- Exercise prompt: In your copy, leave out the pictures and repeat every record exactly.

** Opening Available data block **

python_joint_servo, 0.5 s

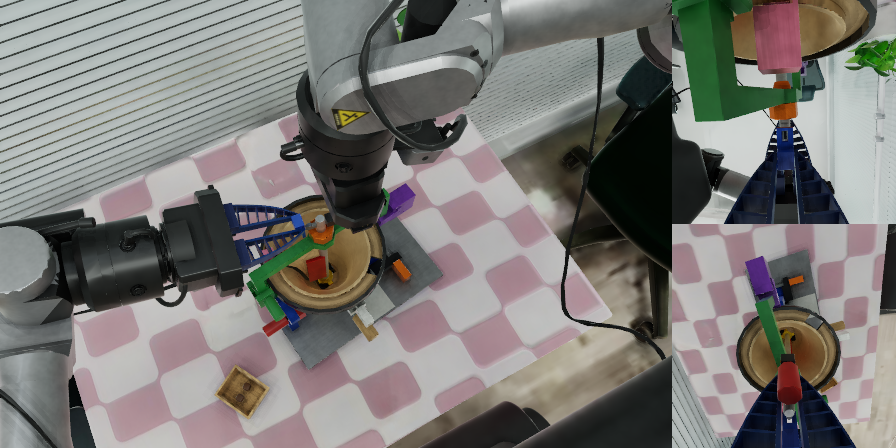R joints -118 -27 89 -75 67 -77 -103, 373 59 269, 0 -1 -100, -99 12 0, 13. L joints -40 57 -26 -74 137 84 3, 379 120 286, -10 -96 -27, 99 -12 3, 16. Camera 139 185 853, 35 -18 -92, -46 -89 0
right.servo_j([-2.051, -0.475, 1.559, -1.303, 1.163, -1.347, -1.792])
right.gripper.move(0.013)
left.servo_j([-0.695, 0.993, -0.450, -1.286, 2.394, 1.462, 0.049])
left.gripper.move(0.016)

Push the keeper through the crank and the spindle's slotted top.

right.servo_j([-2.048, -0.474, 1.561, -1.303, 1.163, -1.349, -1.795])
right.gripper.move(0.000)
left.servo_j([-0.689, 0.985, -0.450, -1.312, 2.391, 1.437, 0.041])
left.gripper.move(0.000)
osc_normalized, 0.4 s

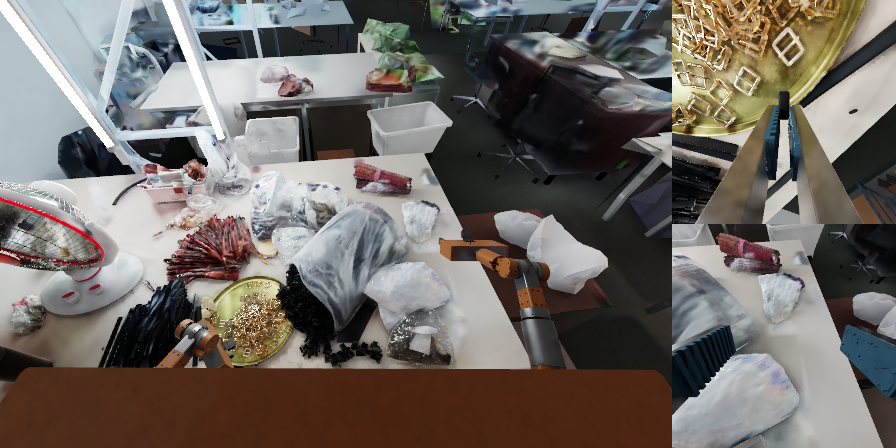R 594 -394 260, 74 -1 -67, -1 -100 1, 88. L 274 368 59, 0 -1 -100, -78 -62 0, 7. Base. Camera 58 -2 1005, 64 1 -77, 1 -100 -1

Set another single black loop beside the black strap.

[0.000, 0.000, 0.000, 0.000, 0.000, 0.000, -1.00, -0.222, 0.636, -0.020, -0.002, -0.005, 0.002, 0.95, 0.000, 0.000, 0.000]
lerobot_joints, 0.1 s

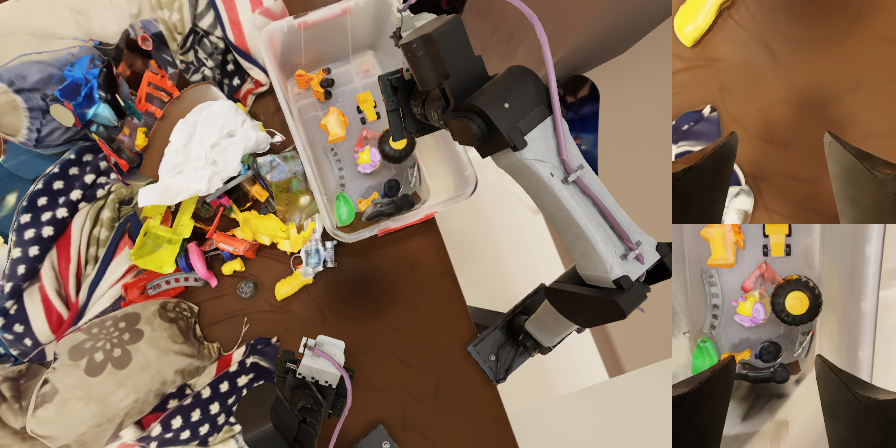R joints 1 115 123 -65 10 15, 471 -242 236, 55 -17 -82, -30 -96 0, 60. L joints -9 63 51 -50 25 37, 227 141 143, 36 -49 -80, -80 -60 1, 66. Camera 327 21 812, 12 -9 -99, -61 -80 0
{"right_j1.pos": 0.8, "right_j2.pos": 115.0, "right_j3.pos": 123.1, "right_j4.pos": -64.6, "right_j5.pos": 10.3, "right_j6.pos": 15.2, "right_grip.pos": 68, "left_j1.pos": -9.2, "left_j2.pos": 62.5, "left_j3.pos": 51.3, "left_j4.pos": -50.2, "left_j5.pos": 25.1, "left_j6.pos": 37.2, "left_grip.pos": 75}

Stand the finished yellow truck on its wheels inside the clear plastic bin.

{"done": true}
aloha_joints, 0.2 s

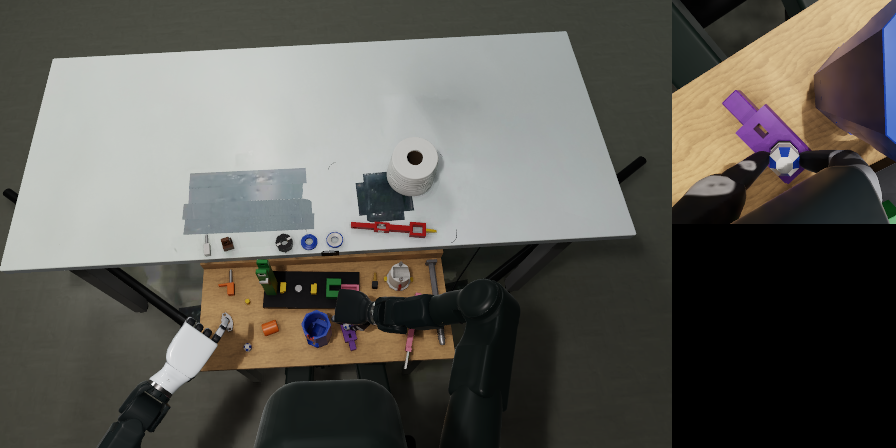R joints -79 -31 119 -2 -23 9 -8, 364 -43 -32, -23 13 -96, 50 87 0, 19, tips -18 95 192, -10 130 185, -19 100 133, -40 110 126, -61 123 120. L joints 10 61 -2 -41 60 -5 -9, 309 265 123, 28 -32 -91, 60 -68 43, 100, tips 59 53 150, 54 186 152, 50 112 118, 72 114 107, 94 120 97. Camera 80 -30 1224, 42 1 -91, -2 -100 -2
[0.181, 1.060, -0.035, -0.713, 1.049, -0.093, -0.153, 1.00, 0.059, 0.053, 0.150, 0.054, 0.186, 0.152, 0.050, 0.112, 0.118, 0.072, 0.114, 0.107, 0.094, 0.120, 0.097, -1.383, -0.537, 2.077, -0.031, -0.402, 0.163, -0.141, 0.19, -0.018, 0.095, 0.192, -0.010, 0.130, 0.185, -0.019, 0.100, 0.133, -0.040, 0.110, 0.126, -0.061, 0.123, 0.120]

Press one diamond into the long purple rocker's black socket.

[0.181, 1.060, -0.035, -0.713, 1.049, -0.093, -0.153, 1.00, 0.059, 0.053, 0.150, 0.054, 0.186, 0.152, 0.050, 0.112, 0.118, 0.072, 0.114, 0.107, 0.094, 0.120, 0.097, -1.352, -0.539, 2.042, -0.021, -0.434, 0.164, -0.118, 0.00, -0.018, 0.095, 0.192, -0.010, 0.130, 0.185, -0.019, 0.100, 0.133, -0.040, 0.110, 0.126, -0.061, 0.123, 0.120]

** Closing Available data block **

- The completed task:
python_joint_servo, 0.5 s

R joints -118 -27 89 -75 67 -77 -103, 373 59 269, 0 -1 -100, -99 12 0, 13. L joints -40 57 -26 -74 137 84 3, 379 120 286, -10 -96 -27, 99 -12 3, 16. Camera 139 185 853, 35 -18 -92, -46 -89 0
right.servo_j([-2.051, -0.475, 1.559, -1.303, 1.163, -1.347, -1.792])
right.gripper.move(0.013)
left.servo_j([-0.695, 0.993, -0.450, -1.286, 2.394, 1.462, 0.049])
left.gripper.move(0.016)

Push the keeper through the crank and the spindle's slotted top.

right.servo_j([-2.048, -0.474, 1.561, -1.303, 1.163, -1.349, -1.795])
right.gripper.move(0.000)
left.servo_j([-0.689, 0.985, -0.450, -1.312, 2.391, 1.437, 0.041])
left.gripper.move(0.000)
osc_normalized, 0.4 s

R 594 -394 260, 74 -1 -67, -1 -100 1, 88. L 274 368 59, 0 -1 -100, -78 -62 0, 7. Base. Camera 58 -2 1005, 64 1 -77, 1 -100 -1

Set another single black loop beside the black strap.

[0.000, 0.000, 0.000, 0.000, 0.000, 0.000, -1.00, -0.222, 0.636, -0.020, -0.002, -0.005, 0.002, 0.95, 0.000, 0.000, 0.000]
lerobot_joints, 0.1 s

R joints 1 115 123 -65 10 15, 471 -242 236, 55 -17 -82, -30 -96 0, 60. L joints -9 63 51 -50 25 37, 227 141 143, 36 -49 -80, -80 -60 1, 66. Camera 327 21 812, 12 -9 -99, -61 -80 0
{"right_j1.pos": 0.8, "right_j2.pos": 115.0, "right_j3.pos": 123.1, "right_j4.pos": -64.6, "right_j5.pos": 10.3, "right_j6.pos": 15.2, "right_grip.pos": 68, "left_j1.pos": -9.2, "left_j2.pos": 62.5, "left_j3.pos": 51.3, "left_j4.pos": -50.2, "left_j5.pos": 25.1, "left_j6.pos": 37.2, "left_grip.pos": 75}

Stand the finished yellow truck on its wheels inside the clear plastic bin.

{"done": true}
aloha_joints, 0.2 s

R joints -79 -31 119 -2 -23 9 -8, 364 -43 -32, -23 13 -96, 50 87 0, 19, tips -18 95 192, -10 130 185, -19 100 133, -40 110 126, -61 123 120. L joints 10 61 -2 -41 60 -5 -9, 309 265 123, 28 -32 -91, 60 -68 43, 100, tips 59 53 150, 54 186 152, 50 112 118, 72 114 107, 94 120 97. Camera 80 -30 1224, 42 1 -91, -2 -100 -2
[0.181, 1.060, -0.035, -0.713, 1.049, -0.093, -0.153, 1.00, 0.059, 0.053, 0.150, 0.054, 0.186, 0.152, 0.050, 0.112, 0.118, 0.072, 0.114, 0.107, 0.094, 0.120, 0.097, -1.383, -0.537, 2.077, -0.031, -0.402, 0.163, -0.141, 0.19, -0.018, 0.095, 0.192, -0.010, 0.130, 0.185, -0.019, 0.100, 0.133, -0.040, 0.110, 0.126, -0.061, 0.123, 0.120]

Press one diamond into the long purple rocker's black socket.

[0.181, 1.060, -0.035, -0.713, 1.049, -0.093, -0.153, 1.00, 0.059, 0.053, 0.150, 0.054, 0.186, 0.152, 0.050, 0.112, 0.118, 0.072, 0.114, 0.107, 0.094, 0.120, 0.097, -1.352, -0.539, 2.042, -0.021, -0.434, 0.164, -0.118, 0.00, -0.018, 0.095, 0.192, -0.010, 0.130, 0.185, -0.019, 0.100, 0.133, -0.040, 0.110, 0.126, -0.061, 0.123, 0.120]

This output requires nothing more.